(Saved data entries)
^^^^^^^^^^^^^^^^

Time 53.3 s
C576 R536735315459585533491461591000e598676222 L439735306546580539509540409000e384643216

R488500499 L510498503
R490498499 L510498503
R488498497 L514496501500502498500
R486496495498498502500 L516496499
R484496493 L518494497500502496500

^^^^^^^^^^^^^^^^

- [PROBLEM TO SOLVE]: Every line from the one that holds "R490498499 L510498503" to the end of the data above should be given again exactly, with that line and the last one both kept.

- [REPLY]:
R490498499 L510498503
R488498497 L514496501500502498500
R486496495498498502500 L516496499
R484496493 L518494497500502496500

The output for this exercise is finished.